The AWS SDK enables you to programmatically access and manipulate processed data, observability information, inference parameters, and summary information from batch inference jobs, enabling seamless integration with your existing workflows and data pipelines.
Conclusion
Amazon Bedrock batch inference provides a solution to process multiple data inputs in a single API call, as demonstrated in the call center transcript summary example. This fully managed service is designed to handle data sets of various sizes, benefiting a wide range of industries and use cases.
We encourage you to implement batch inference in your projects and experience how you can optimize your interactions with FM at scale.
About the Author
Yanyan Chang YangYang is a Senior Generative AI Data Scientist at Amazon Web Services and a Generative AI Specialist working on cutting edge AI/ML technologies to help customers achieve their desired outcomes using Generative AI. YangYang graduated from Texas A&M University with a PhD in Electrical Engineering. Outside of work, he loves traveling, working out, and exploring new things.

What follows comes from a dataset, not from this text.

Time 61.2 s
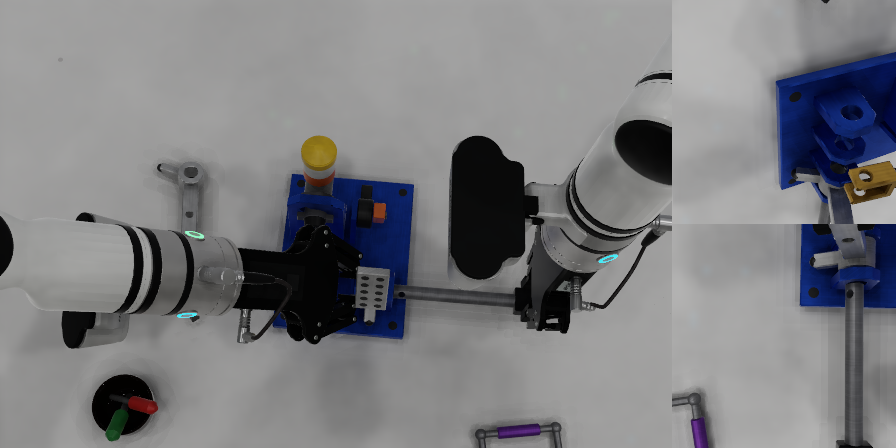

Ishan Singh As a Generative AI Data Scientist at Amazon Web Services, Ishan helps customers build innovative and responsible Generative AI solutions and products. With extensive AI/ML experience, Ishan specializes in building Generative AI solutions that drive business value. Outside of work, he enjoys playing volleyball, exploring his local bike trails, and spending time with his wife and dog, Bo.
Rahul Virbhadra Mishra He is a Senior Software Engineer with Amazon Bedrock and is passionate about delighting customers by building practical solutions for AWS and Amazon. Outside of work, he enjoys sports and spending quality time with his family.
Mohammed Altaf He is an SDE for AWS AI services based in Seattle, US. He works in the AWS AI/ML technical domain and has worked on building various solutions across teams at Amazon. In his spare time, he enjoys playing chess, snooker and parlor games.